一个东厂小太监举证说:“公公这几日胃口大开,整个人都红光满面的,和我们这些小太监说话都是和风细雨的,不是心情好那还是什么?”
一个府中的仆人也举证:“是啊,公公这些天脾气都不发了,昨日我做错事了,以为要被责罚的,公公出现了,不仅免了我的责罚,还特别温柔地和我说话。”
有人终于忍不住问了:“这究竟是怎么回事?”
起初他们是想到和长公主有关的,但是在他们的理解中,长公主早就是公公的囊中之物了,洞房那天不是传出了暧昧的声音了吗?所以这事和长公主一点关系都没有。

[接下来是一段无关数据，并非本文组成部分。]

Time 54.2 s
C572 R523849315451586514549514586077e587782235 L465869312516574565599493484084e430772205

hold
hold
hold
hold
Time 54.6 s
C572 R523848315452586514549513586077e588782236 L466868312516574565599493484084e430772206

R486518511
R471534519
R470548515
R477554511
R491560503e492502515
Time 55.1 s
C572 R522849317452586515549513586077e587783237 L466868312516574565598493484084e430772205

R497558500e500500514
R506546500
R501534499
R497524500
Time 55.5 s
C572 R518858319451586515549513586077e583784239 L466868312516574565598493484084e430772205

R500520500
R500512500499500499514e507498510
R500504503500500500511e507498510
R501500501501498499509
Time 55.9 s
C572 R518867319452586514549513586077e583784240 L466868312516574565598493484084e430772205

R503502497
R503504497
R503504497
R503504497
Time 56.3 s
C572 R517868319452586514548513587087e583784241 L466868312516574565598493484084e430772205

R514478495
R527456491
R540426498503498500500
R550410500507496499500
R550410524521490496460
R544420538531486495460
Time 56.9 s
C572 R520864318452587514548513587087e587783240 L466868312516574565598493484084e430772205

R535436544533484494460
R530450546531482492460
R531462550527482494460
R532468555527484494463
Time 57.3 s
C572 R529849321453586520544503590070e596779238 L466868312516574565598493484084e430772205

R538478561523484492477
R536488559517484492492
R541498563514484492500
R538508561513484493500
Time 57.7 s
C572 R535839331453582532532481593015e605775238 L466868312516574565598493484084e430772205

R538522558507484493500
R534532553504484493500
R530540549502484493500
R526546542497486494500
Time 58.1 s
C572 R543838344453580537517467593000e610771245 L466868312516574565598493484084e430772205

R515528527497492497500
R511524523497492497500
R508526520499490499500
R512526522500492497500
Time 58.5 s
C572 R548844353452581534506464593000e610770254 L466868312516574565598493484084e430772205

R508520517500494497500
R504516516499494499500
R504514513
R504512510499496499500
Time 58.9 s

那到底是什么原因呢?有个伺候花翎笔墨的小太监磨磨蹭蹭地说:“我可能知道.....”
那人慢吞吞地说:“那天我替公公研磨的时候发现,公公在抄写《心经》。也许公公是一心向佛也说不定啊。”
当这些流言传入君妩的耳中时,她差点吐了一口老血。
从前她和死太监清清白白的时候,外面是怎样铺天盖地地流传他们的关系?现在他们有了那么点苗头了,他们却说那是死太监向佛修行的结果。果真舆论这玩意儿,不是她这种凡夫俗子能懂的。
说起抄写心经这事,是她授意的。
死太监不是想爬上床来吗?鉴于他过去放荡不羁的行为,她想出了一个办法:“你心思不纯,这样吧,你先把《心经》抄上个一千遍,用佛法洗洗你身上的骚味。”
他满口答应,眼里闪着精光。
这是变相地在给他机会。花翎不会不明白的。
之所以会这么做,也是君妩听了老嬷嬷的话受了启发:“老奴在宫中多年,什么都看透了。女人哪,最顶要的就是嫁个好夫君疼自己。花公公虽然不是真男人,但老奴看得清清楚楚,他对长公主是有心的。长公主,与其找一个你不爱他他也不爱你的男人,为什么不试试接受花公公呢?”
这话若是从别人口中说出,她会立刻斥责。但老嬷嬷不同,老嬷嬷在君妩心中有很重的分量,所以听完后,她认认真真地去思考了。
之后她就见到了晋康引诱死太监的事,她意识到,其实她并不讨厌他。
不过想博得她欢心可没那么容易。她设置了这个抄写经文的障碍。
过了几天她发现,似乎这对于某个死太监而言,根本不算什么。因为每天入睡前,他都两眼放光地对她陈述。
“长公主,奴家今天抄了一百份哦。”
“长公主,奴家今天抄得特别顺手哦。”
“长公主,奴家大概明天就能完成了,那个什么,好害羞啊,长公主可别忘了呀?”
起初她还可以含混过去,到了第五天他笑眯眯地奉上叠得整整齐齐如小山一样的经文时,她不得不做出表示了。